Мой голос прозвучал очень холодно и резко.

– Отец, я воспитываю Жана. Я это делаю все время, а не от случая к случаю. Никто не любит мальчика больше, чем я. И позвольте мне самой принимать решение в отношении Жана. Он мой сын.

– Мне это отлично известно! И до каких же мне пор ждать?

– Ждать?

– Да, когда вы позволите мне повидаться с внуком?

– О, лишь до конца месяца. Когда у мальчика наступят заслуженные каникулы, тогда он сможет сколько угодно общаться с вами.

Отец холодно смотрел на меня.

– Я сам всегда был приверженцем дисциплины и порядка. Но правила, установленные вами, мне не нравятся. Республиканский коллеж – это унижение для моего внука.

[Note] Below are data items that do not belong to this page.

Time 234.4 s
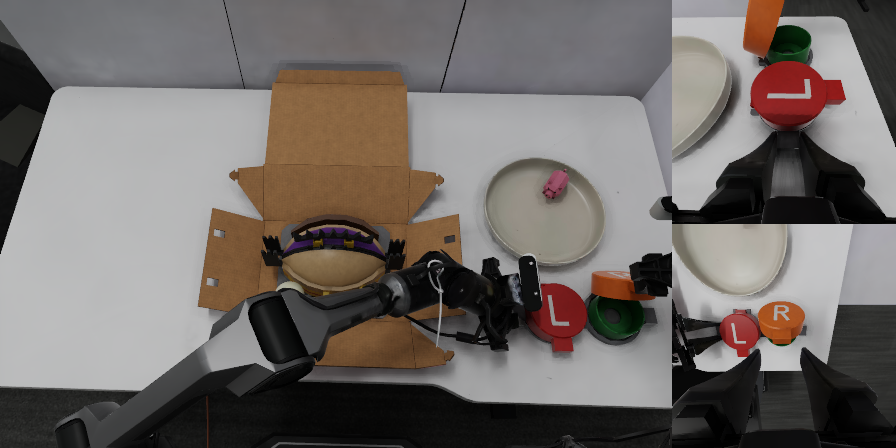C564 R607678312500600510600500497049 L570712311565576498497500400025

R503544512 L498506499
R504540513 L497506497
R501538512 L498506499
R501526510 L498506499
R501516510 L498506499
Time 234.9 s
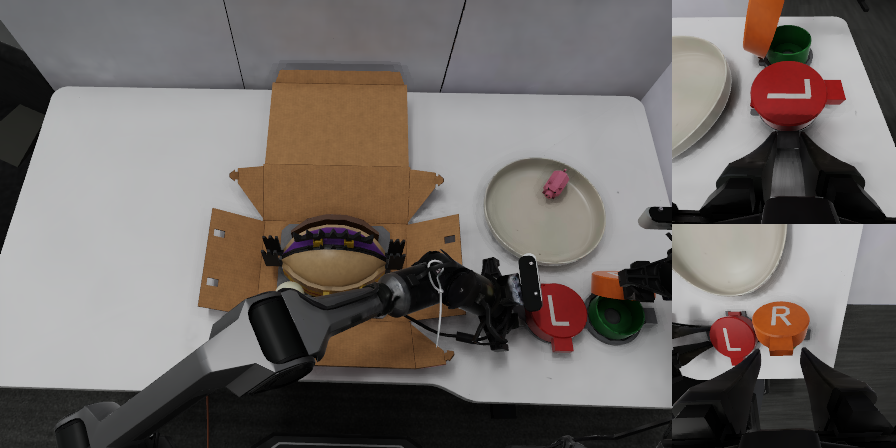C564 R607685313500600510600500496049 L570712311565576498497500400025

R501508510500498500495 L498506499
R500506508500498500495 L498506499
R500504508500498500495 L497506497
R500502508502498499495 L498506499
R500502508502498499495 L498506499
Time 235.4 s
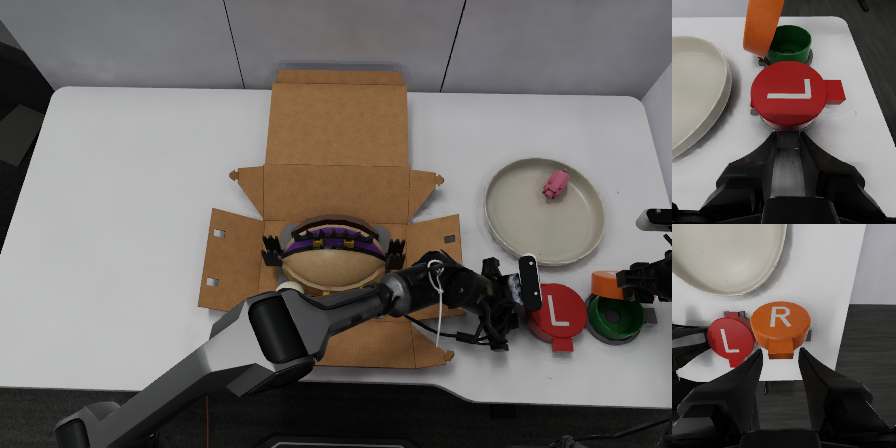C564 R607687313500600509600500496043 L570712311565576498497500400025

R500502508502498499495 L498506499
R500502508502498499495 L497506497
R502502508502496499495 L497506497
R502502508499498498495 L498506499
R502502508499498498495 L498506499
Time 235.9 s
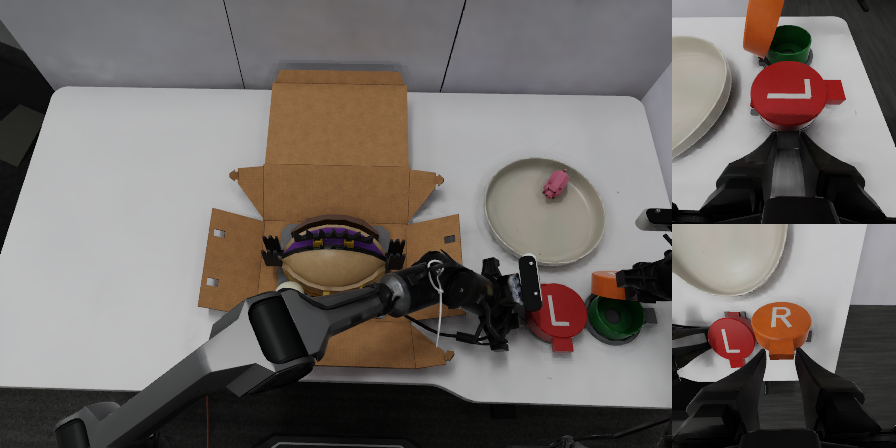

– Хорошо, – сказала я. – Так и быть, он бросит коллеж. Я заберу его оттуда. Но не раньше, чем он выполнит то, о чем мы договорились.

– Стало быть, вы предлагаете мне компромисс, – сказал отец, усмехаясь.

– Именно так.

– Это так необычно и для вас, и для меня, что я без раздумий принимаю его.

Я тоже улыбнулась: до того неожиданным был ответ принца.

– Отец, неужто мы научимся жить в мире и дружбе? Я так хотела бы этого.

– О мире не знаю. Слишком уж мы оба упрямы. Но в моей дружбе, как мне кажется, вы никогда не разочаровывались.

Он поднялся, протянул мне руку.

– Ну, а теперь пойдемте, моя милая.

– Куда?

– Полагаю, теперь самое время взглянуть на Филиппа Антуана дю Шатлэ. С некоторых пор этот господин вызывает у меня живейшее любопытство.

– А почему? – спросила я, улыбаясь.

– Он так рвался познакомиться со мной, что в спешке чуть не натворил бед. Полагаю, такое нетерпение заслуживает внимания.

Я подумала было, что Филипп, конечно же, сейчас спит, но интерес отца так радовал меня, что я даже махнула рукой на сон малыша: вреда не будет, если на минутку его прервет дед.